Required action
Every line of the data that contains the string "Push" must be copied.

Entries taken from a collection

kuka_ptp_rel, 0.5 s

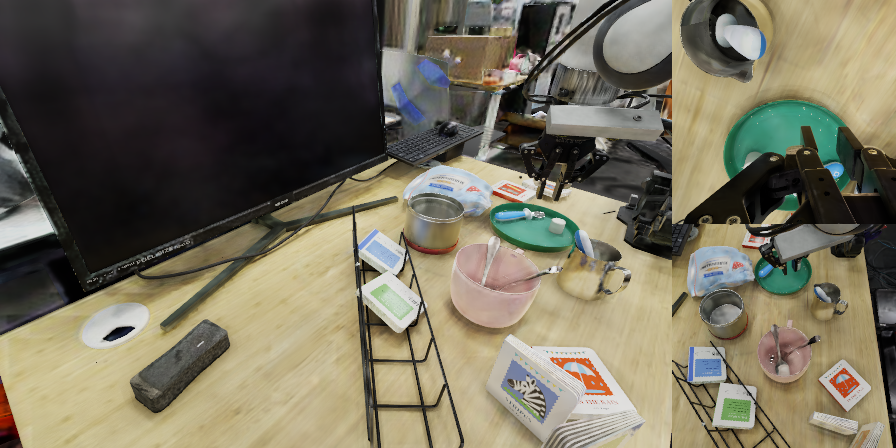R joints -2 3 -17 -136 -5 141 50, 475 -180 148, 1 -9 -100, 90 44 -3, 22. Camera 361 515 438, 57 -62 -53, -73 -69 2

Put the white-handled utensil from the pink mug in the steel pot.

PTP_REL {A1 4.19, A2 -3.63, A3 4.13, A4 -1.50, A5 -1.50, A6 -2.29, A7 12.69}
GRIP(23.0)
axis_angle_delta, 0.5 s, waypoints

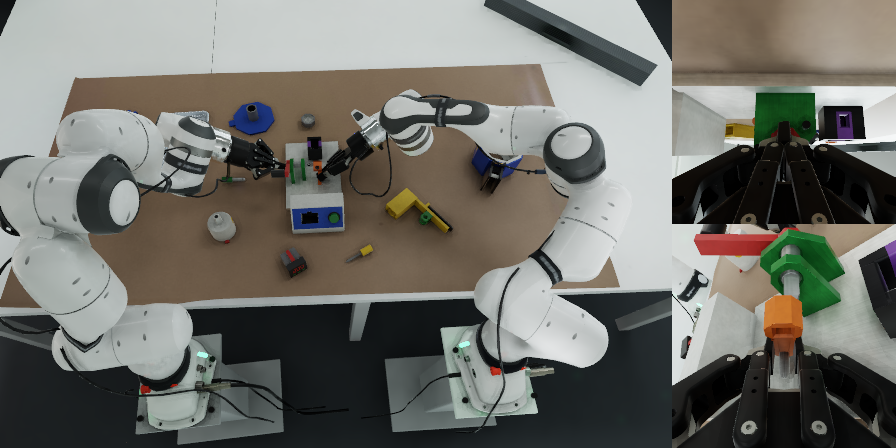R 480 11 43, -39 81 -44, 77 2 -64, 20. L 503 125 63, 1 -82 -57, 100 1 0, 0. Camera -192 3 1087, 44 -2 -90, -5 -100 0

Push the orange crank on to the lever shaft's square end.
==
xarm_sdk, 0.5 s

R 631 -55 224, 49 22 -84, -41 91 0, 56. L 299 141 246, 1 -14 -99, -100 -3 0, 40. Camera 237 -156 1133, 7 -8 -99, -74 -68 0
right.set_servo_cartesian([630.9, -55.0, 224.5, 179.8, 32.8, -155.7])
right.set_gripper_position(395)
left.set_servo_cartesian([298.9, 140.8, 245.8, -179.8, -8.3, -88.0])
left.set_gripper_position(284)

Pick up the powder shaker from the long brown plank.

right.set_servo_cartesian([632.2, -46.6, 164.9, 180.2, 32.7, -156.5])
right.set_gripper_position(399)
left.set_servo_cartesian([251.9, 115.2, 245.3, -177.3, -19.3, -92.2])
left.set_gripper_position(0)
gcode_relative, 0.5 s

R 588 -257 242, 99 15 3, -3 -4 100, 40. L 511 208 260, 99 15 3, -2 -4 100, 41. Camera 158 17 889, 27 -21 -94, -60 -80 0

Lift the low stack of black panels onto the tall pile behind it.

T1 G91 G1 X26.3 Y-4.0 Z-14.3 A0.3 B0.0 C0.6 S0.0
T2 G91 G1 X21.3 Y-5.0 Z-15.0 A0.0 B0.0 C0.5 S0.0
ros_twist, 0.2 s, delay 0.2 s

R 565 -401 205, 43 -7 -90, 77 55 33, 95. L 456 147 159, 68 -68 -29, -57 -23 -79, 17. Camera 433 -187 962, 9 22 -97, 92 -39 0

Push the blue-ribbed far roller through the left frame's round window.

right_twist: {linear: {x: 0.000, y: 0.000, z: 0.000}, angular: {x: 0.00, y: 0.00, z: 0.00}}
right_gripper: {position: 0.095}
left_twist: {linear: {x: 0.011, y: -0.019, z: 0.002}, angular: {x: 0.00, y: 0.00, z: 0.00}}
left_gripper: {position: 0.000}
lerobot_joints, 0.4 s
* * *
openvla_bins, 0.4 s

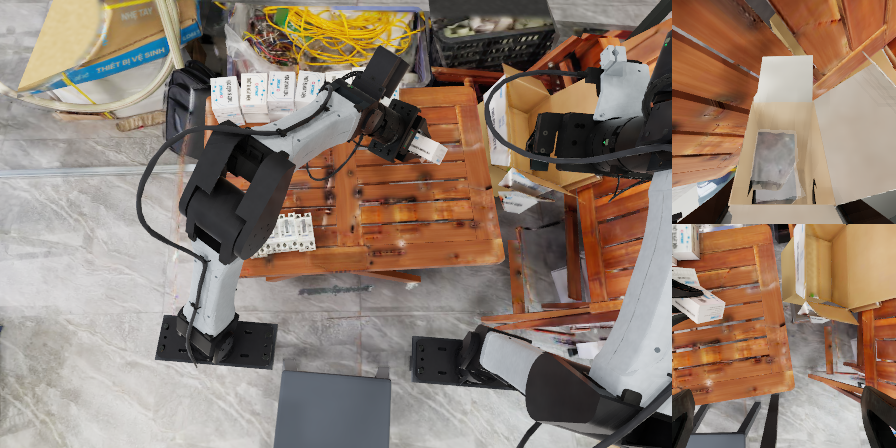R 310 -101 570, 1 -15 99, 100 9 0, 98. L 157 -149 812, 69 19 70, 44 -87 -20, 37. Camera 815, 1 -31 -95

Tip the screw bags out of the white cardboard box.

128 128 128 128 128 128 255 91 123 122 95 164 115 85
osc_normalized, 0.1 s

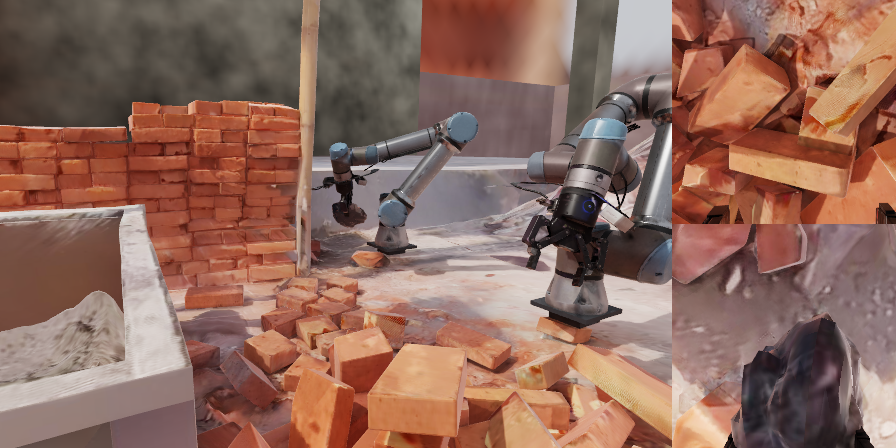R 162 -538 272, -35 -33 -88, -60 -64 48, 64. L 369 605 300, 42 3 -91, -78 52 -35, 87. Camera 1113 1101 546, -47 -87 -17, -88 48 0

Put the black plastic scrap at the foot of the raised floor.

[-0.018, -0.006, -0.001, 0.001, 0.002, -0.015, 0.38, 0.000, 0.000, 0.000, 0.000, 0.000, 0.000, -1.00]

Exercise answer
Push the orange crank on to the lever shaft's square end.
Push the blue-ribbed far roller through the left frame's round window.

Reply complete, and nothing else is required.